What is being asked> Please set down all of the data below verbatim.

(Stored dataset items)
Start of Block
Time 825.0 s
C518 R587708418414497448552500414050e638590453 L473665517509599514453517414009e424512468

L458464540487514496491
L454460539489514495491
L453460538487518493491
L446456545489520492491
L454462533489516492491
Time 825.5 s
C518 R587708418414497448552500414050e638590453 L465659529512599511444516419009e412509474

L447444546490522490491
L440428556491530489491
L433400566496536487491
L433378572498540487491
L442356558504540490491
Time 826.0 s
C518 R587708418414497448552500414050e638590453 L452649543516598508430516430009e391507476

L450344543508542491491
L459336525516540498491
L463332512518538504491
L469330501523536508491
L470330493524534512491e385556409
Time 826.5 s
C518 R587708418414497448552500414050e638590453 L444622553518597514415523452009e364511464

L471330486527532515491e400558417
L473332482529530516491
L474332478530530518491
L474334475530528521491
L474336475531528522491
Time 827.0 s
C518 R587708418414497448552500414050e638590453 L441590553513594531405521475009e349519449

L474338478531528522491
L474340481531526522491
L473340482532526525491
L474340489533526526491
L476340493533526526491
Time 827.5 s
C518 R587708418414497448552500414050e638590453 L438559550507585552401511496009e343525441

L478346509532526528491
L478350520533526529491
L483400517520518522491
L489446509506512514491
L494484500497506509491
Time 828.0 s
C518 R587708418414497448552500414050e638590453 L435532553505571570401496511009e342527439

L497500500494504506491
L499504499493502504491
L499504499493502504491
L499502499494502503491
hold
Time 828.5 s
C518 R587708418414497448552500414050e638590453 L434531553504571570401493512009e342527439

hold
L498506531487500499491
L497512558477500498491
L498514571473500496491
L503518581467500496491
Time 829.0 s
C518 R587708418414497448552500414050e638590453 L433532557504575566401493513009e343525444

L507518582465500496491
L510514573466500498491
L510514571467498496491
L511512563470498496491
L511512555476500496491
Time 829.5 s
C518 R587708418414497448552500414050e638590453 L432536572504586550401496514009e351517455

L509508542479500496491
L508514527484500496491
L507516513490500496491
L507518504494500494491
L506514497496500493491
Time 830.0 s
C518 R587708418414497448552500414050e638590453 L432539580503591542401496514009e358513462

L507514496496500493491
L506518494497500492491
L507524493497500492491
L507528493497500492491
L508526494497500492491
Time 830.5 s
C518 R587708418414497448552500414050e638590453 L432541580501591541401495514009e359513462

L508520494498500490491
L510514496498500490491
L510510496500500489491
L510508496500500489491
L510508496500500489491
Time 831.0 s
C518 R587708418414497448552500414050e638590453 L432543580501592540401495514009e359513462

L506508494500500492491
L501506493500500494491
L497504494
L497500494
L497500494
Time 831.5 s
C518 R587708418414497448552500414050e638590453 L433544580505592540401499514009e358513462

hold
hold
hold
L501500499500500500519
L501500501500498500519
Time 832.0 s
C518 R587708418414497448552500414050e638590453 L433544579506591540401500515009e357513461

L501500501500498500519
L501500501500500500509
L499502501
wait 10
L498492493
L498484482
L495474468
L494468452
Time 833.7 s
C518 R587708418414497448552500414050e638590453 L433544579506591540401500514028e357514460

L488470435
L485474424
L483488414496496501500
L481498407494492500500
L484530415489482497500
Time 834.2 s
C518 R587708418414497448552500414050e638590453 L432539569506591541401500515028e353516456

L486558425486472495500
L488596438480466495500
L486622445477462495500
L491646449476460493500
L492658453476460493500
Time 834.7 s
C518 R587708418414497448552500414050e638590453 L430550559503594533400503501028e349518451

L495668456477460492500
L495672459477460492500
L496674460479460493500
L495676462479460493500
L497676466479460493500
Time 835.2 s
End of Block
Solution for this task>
Time 825.0 s
C518 R587708418414497448552500414050e638590453 L473665517509599514453517414009e424512468

L458464540487514496491
L454460539489514495491
L453460538487518493491
L446456545489520492491
L454462533489516492491
Time 825.5 s
C518 R587708418414497448552500414050e638590453 L465659529512599511444516419009e412509474

L447444546490522490491
L440428556491530489491
L433400566496536487491
L433378572498540487491
L442356558504540490491
Time 826.0 s
C518 R587708418414497448552500414050e638590453 L452649543516598508430516430009e391507476

L450344543508542491491
L459336525516540498491
L463332512518538504491
L469330501523536508491
L470330493524534512491e385556409
Time 826.5 s
C518 R587708418414497448552500414050e638590453 L444622553518597514415523452009e364511464

L471330486527532515491e400558417
L473332482529530516491
L474332478530530518491
L474334475530528521491
L474336475531528522491
Time 827.0 s
C518 R587708418414497448552500414050e638590453 L441590553513594531405521475009e349519449

L474338478531528522491
L474340481531526522491
L473340482532526525491
L474340489533526526491
L476340493533526526491
Time 827.5 s
C518 R587708418414497448552500414050e638590453 L438559550507585552401511496009e343525441

L478346509532526528491
L478350520533526529491
L483400517520518522491
L489446509506512514491
L494484500497506509491
Time 828.0 s
C518 R587708418414497448552500414050e638590453 L435532553505571570401496511009e342527439

L497500500494504506491
L499504499493502504491
L499504499493502504491
L499502499494502503491
hold
Time 828.5 s
C518 R587708418414497448552500414050e638590453 L434531553504571570401493512009e342527439

hold
L498506531487500499491
L497512558477500498491
L498514571473500496491
L503518581467500496491
Time 829.0 s
C518 R587708418414497448552500414050e638590453 L433532557504575566401493513009e343525444

L507518582465500496491
L510514573466500498491
L510514571467498496491
L511512563470498496491
L511512555476500496491
Time 829.5 s
C518 R587708418414497448552500414050e638590453 L432536572504586550401496514009e351517455

L509508542479500496491
L508514527484500496491
L507516513490500496491
L507518504494500494491
L506514497496500493491
Time 830.0 s
C518 R587708418414497448552500414050e638590453 L432539580503591542401496514009e358513462

L507514496496500493491
L506518494497500492491
L507524493497500492491
L507528493497500492491
L508526494497500492491
Time 830.5 s
C518 R587708418414497448552500414050e638590453 L432541580501591541401495514009e359513462

L508520494498500490491
L510514496498500490491
L510510496500500489491
L510508496500500489491
L510508496500500489491
Time 831.0 s
C518 R587708418414497448552500414050e638590453 L432543580501592540401495514009e359513462

L506508494500500492491
L501506493500500494491
L497504494
L497500494
L497500494
Time 831.5 s
C518 R587708418414497448552500414050e638590453 L433544580505592540401499514009e358513462

hold
hold
hold
L501500499500500500519
L501500501500498500519
Time 832.0 s
C518 R587708418414497448552500414050e638590453 L433544579506591540401500515009e357513461

L501500501500498500519
L501500501500500500509
L499502501
wait 10
L498492493
L498484482
L495474468
L494468452
Time 833.7 s
C518 R587708418414497448552500414050e638590453 L433544579506591540401500514028e357514460

L488470435
L485474424
L483488414496496501500
L481498407494492500500
L484530415489482497500
Time 834.2 s
C518 R587708418414497448552500414050e638590453 L432539569506591541401500515028e353516456

L486558425486472495500
L488596438480466495500
L486622445477462495500
L491646449476460493500
L492658453476460493500
Time 834.7 s
C518 R587708418414497448552500414050e638590453 L430550559503594533400503501028e349518451

L495668456477460492500
L495672459477460492500
L496674460479460493500
L495676462479460493500
L497676466479460493500
Time 835.2 s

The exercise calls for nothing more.